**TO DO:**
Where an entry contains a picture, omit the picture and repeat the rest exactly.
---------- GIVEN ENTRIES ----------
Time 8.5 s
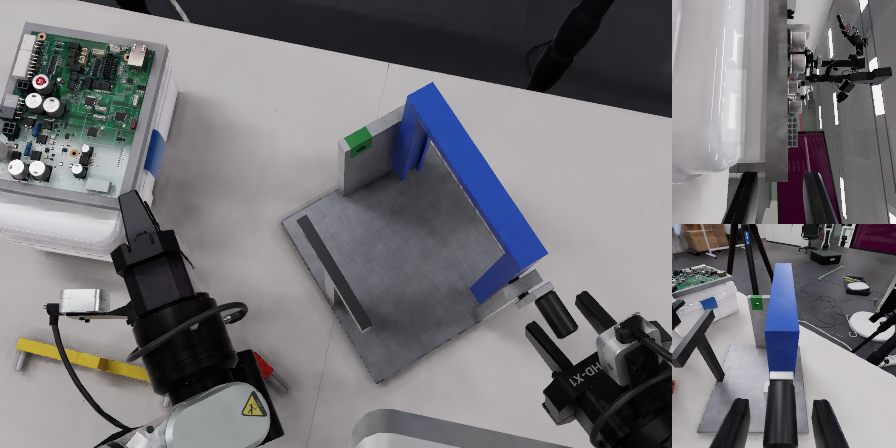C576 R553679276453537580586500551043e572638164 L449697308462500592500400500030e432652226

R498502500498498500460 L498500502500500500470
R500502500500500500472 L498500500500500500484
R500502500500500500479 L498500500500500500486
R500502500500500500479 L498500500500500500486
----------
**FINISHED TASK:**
Time 8.5 s
C576 R553679276453537580586500551043e572638164 L449697308462500592500400500030e432652226

R498502500498498500460 L498500502500500500470
R500502500500500500472 L498500500500500500484
R500502500500500500479 L498500500500500500486
R500502500500500500479 L498500500500500500486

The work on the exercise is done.